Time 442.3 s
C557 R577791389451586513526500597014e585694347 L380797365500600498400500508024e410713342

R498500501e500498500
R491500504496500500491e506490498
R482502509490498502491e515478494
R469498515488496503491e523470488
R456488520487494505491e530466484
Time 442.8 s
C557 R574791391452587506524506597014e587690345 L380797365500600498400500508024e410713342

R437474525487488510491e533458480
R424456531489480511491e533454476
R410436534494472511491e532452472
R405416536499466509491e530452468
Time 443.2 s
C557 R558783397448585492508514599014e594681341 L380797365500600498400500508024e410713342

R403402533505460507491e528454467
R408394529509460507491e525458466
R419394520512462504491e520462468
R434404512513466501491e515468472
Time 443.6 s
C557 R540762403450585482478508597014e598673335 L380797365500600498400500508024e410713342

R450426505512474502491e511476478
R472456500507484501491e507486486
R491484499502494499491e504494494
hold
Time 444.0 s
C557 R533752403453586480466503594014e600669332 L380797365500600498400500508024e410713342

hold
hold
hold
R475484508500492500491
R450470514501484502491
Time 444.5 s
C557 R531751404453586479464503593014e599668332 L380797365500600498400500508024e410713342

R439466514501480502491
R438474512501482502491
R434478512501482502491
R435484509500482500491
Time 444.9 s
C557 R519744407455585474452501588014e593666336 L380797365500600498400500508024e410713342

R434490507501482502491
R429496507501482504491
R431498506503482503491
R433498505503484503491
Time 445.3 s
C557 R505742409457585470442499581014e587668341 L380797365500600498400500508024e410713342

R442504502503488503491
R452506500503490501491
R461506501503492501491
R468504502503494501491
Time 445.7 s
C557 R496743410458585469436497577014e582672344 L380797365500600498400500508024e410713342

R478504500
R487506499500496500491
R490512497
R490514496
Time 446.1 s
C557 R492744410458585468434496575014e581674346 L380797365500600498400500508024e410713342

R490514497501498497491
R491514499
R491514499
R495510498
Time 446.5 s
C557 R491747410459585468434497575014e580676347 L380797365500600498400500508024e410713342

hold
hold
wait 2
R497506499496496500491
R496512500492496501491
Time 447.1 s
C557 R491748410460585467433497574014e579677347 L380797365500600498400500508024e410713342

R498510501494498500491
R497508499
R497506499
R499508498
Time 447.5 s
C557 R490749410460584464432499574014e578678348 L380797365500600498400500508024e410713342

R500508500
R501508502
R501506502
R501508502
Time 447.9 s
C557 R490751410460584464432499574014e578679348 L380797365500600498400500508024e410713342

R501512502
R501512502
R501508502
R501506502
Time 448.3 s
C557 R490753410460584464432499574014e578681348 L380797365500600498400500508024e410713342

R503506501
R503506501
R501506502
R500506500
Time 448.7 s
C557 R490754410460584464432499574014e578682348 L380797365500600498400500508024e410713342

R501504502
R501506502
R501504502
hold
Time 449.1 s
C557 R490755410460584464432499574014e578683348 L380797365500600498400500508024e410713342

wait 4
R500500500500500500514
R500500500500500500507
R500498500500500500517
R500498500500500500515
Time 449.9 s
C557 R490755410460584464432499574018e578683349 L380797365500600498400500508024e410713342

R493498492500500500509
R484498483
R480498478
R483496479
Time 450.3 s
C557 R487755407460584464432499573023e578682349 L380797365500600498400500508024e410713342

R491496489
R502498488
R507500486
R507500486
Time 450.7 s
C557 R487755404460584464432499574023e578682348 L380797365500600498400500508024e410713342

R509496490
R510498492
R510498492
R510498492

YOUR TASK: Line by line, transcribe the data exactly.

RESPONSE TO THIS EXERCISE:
Time 442.3 s
C557 R577791389451586513526500597014e585694347 L380797365500600498400500508024e410713342

R498500501e500498500
R491500504496500500491e506490498
R482502509490498502491e515478494
R469498515488496503491e523470488
R456488520487494505491e530466484
Time 442.8 s
C557 R574791391452587506524506597014e587690345 L380797365500600498400500508024e410713342

R437474525487488510491e533458480
R424456531489480511491e533454476
R410436534494472511491e532452472
R405416536499466509491e530452468
Time 443.2 s
C557 R558783397448585492508514599014e594681341 L380797365500600498400500508024e410713342

R403402533505460507491e528454467
R408394529509460507491e525458466
R419394520512462504491e520462468
R434404512513466501491e515468472
Time 443.6 s
C557 R540762403450585482478508597014e598673335 L380797365500600498400500508024e410713342

R450426505512474502491e511476478
R472456500507484501491e507486486
R491484499502494499491e504494494
hold
Time 444.0 s
C557 R533752403453586480466503594014e600669332 L380797365500600498400500508024e410713342

hold
hold
hold
R475484508500492500491
R450470514501484502491
Time 444.5 s
C557 R531751404453586479464503593014e599668332 L380797365500600498400500508024e410713342

R439466514501480502491
R438474512501482502491
R434478512501482502491
R435484509500482500491
Time 444.9 s
C557 R519744407455585474452501588014e593666336 L380797365500600498400500508024e410713342

R434490507501482502491
R429496507501482504491
R431498506503482503491
R433498505503484503491
Time 445.3 s
C557 R505742409457585470442499581014e587668341 L380797365500600498400500508024e410713342

R442504502503488503491
R452506500503490501491
R461506501503492501491
R468504502503494501491
Time 445.7 s
C557 R496743410458585469436497577014e582672344 L380797365500600498400500508024e410713342

R478504500
R487506499500496500491
R490512497
R490514496
Time 446.1 s
C557 R492744410458585468434496575014e581674346 L380797365500600498400500508024e410713342

R490514497501498497491
R491514499
R491514499
R495510498
Time 446.5 s
C557 R491747410459585468434497575014e580676347 L380797365500600498400500508024e410713342

hold
hold
wait 2
R497506499496496500491
R496512500492496501491
Time 447.1 s
C557 R491748410460585467433497574014e579677347 L380797365500600498400500508024e410713342

R498510501494498500491
R497508499
R497506499
R499508498
Time 447.5 s
C557 R490749410460584464432499574014e578678348 L380797365500600498400500508024e410713342

R500508500
R501508502
R501506502
R501508502
Time 447.9 s
C557 R490751410460584464432499574014e578679348 L380797365500600498400500508024e410713342

R501512502
R501512502
R501508502
R501506502
Time 448.3 s
C557 R490753410460584464432499574014e578681348 L380797365500600498400500508024e410713342

R503506501
R503506501
R501506502
R500506500
Time 448.7 s
C557 R490754410460584464432499574014e578682348 L380797365500600498400500508024e410713342

R501504502
R501506502
R501504502
hold
Time 449.1 s
C557 R490755410460584464432499574014e578683348 L380797365500600498400500508024e410713342

wait 4
R500500500500500500514
R500500500500500500507
R500498500500500500517
R500498500500500500515
Time 449.9 s
C557 R490755410460584464432499574018e578683349 L380797365500600498400500508024e410713342

R493498492500500500509
R484498483
R480498478
R483496479
Time 450.3 s
C557 R487755407460584464432499573023e578682349 L380797365500600498400500508024e410713342

R491496489
R502498488
R507500486
R507500486
Time 450.7 s
C557 R487755404460584464432499574023e578682348 L380797365500600498400500508024e410713342

R509496490
R510498492
R510498492
R510498492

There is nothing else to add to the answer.